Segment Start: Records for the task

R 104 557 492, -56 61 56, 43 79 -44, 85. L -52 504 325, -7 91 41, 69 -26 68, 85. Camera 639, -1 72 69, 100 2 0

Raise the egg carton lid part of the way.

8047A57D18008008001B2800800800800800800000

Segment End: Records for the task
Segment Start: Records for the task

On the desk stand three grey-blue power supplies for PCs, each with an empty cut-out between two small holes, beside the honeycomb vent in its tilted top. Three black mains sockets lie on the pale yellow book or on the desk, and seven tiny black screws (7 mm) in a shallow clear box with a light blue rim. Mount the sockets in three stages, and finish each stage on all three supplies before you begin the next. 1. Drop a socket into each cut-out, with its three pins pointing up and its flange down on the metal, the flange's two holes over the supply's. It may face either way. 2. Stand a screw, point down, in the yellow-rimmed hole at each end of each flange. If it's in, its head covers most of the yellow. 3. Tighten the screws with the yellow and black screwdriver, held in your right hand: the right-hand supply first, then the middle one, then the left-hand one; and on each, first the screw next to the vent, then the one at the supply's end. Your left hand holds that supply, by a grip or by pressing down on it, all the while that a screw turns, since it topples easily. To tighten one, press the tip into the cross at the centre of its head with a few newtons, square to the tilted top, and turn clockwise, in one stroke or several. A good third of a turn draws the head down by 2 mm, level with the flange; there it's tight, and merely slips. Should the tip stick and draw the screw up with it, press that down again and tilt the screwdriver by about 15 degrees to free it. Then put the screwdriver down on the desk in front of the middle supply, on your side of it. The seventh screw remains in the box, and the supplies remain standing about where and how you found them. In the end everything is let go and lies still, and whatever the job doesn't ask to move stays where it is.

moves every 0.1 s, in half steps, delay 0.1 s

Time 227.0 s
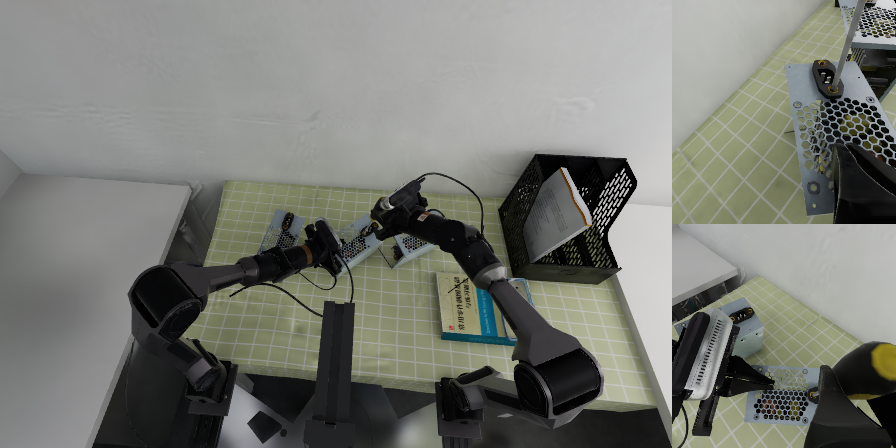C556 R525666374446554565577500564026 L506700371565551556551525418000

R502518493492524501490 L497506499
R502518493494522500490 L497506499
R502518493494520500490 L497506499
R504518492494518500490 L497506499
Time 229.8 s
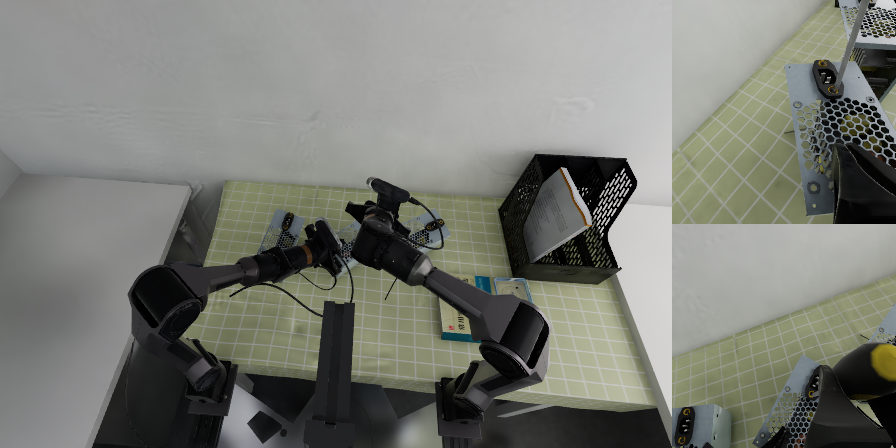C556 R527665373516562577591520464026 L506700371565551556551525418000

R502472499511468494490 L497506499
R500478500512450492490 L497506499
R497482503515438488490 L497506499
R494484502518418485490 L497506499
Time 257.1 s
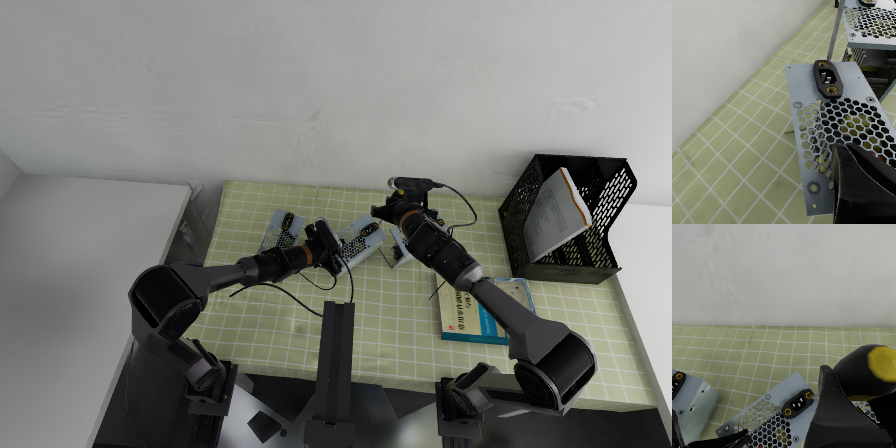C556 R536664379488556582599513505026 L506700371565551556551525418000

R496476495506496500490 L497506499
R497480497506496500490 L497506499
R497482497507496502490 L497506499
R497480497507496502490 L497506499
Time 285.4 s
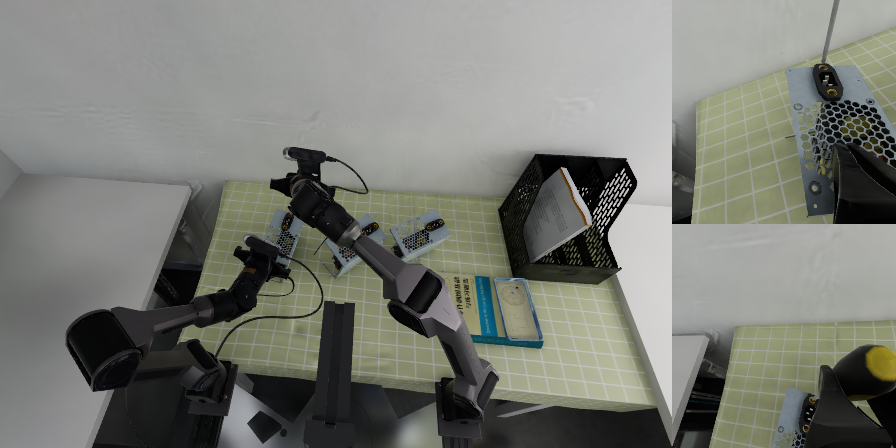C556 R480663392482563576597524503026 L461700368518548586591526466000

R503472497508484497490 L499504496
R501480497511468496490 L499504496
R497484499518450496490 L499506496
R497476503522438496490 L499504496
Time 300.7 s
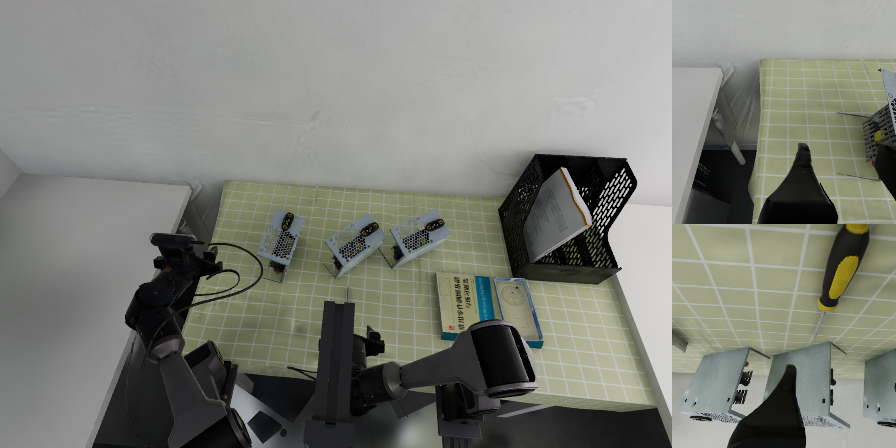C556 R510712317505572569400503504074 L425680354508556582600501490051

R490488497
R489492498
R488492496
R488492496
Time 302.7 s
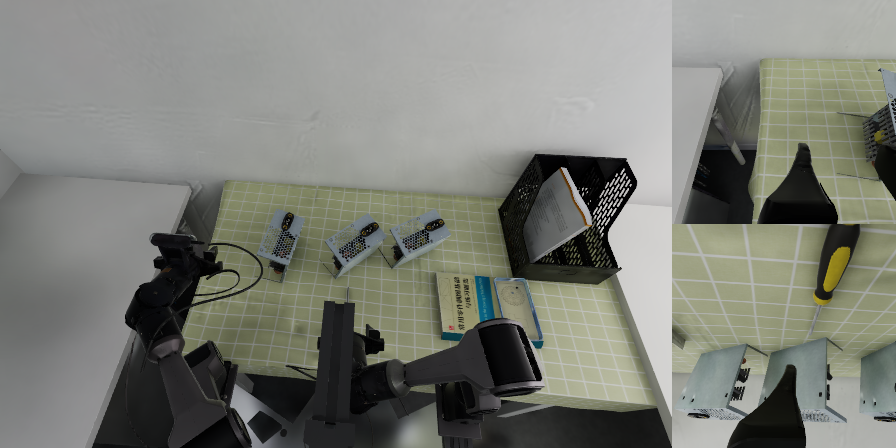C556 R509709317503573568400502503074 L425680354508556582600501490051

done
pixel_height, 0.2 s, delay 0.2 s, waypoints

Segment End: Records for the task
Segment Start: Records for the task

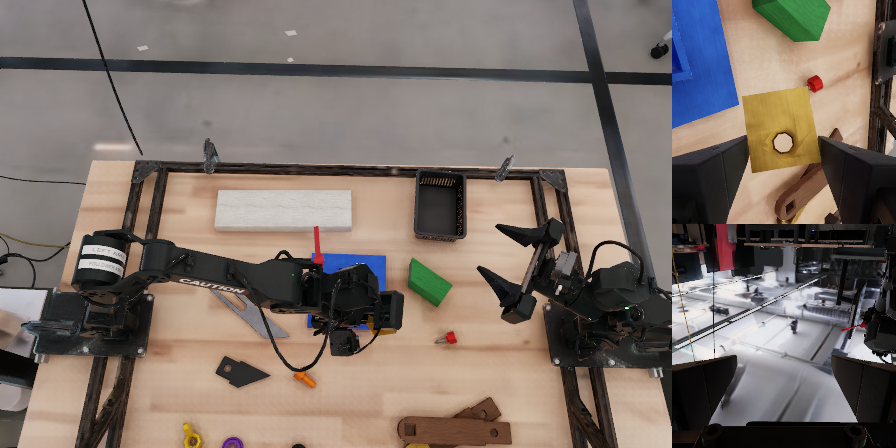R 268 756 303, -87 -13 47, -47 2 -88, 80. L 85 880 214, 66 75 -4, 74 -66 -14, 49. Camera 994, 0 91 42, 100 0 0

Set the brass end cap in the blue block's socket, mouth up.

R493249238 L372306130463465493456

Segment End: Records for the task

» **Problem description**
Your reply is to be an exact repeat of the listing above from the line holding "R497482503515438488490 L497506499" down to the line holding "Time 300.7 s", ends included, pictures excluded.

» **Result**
R497482503515438488490 L497506499
R494484502518418485490 L497506499
Time 257.1 s
C556 R536664379488556582599513505026 L506700371565551556551525418000

R496476495506496500490 L497506499
R497480497506496500490 L497506499
R497482497507496502490 L497506499
R497480497507496502490 L497506499
Time 285.4 s
C556 R480663392482563576597524503026 L461700368518548586591526466000

R503472497508484497490 L499504496
R501480497511468496490 L499504496
R497484499518450496490 L499506496
R497476503522438496490 L499504496
Time 300.7 s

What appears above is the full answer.